Nothing in biology is static. Biological processes fluctuate over time, and if we are to put together an accurate picture of cells, tissues, organs etc., we have to take into account their temporal patterns. In fact, this effort has given rise to an entire field of study known as “chronobiology”.
The liver is a prime example. Everything we eat or drink is eventually processed there to separate nutrients from waste and regulate the body’s metabolic balance. In fact, the liver as a whole is extensively time-regulated, and this pattern is orchestrated by the so-called circadian clock, our body’s internal metronome, as well as biochemical signals and eating rhythms.
But the liver also has an intriguing “geography” as it is actually divided into small repeating units called “lobules”, in which distinct zones perform different functions. This intricate spatial organization is known as “liver zonation”. For example, the breakdown of sugars during digestion takes place preferentially on one side of the lobule, the so-called central zone, while the production of glucose while we rest from stores such as fat, occurs on the other side of the liver, at the portal side.
So far, liver zonation has only been studied statically, looking into what each zone does independently of time, and vice-versa. And given how central the liver is in mammalian physiology, the two research approaches have to join efforts to understand how temporal and spatial liver programs interact.

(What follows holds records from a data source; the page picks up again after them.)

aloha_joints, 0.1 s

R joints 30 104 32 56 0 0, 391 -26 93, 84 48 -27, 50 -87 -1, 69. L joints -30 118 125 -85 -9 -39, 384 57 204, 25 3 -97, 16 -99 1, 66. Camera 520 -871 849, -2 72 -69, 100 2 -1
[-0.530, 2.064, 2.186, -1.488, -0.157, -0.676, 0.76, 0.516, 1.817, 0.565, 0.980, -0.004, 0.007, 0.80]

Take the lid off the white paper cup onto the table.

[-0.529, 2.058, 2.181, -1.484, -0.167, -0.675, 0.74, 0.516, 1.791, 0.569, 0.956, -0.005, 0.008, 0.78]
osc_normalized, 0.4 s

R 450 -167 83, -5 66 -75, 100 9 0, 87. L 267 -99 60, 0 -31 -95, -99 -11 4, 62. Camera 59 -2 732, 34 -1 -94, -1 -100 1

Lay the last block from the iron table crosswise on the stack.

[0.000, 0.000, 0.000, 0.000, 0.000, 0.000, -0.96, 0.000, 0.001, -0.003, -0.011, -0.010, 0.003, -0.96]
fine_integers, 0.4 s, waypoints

Liver zonation patterns of E-cadherin around the portal vein and of N-cadherin around the central vein, shown by immunofluorescence (scale bar: 100 micrometers). Credit: F. Naef, EPFL© 2021 EPFL
In a first ever study, scientists at EPFL and the Weizmann Institute of Science, led by Professors Felix Naef at EPFL’s School of Life Sciences and Shalev Itzkovitz at the Weizmann, have been able to monitor the spatial shifts of gene expression within liver lobules in relationship to the circadian clock. Studying this link is a focus of Naef’s research, which has previously uncovered connections between the circadian clock and the liver’s proteins, our cell cycles, and even the 3D structure of chromatin, the tightly packaged DNA in the cell nucleus.
The study came out of a EPFL-Weizmann joint grant from the Rothschild Caesarea Foundation.

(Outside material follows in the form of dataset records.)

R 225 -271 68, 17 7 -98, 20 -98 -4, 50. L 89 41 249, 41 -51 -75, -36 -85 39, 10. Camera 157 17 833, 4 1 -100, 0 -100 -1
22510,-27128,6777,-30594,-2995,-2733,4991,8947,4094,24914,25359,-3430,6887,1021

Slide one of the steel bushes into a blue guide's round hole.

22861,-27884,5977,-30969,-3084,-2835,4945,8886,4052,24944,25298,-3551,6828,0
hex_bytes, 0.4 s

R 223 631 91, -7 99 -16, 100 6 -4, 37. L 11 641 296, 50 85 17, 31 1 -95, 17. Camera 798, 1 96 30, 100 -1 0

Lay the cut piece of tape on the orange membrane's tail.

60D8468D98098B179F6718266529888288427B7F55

By exploiting the ability to analyze liver tissue in every individual cell, the researchers studied approximately 5000 genes in liver cells at several timepoints throughout the 24-hour day. They then statistically classified the space-time patterns they uncovered with a model that can capture both spatial and temporal variations in the levels of messenger RNA (mRNA), a marker of gene expression.
The study revealed that many of the liver’s genes seem to be both zonated and rhythmic, meaning that they are regulated by both their location in the liver and the time of the day. These dually regulated genes are mostly linked to key functions of the liver, e.g. the metabolism of lipids, carbohydrates, and amino acids, but also include a few genes that have never been associated with metabolism, e.g. genes related to chaperone proteins, which help other biomolecules change their 3D structure or even assemble and disassemble.
“The work reveals a richness of space-time gene expression dynamics of the liver, and shows how compartmentalization of liver function in both space and time is hallmark of metabolic activity in the mammalian liver,” says Felix Naef.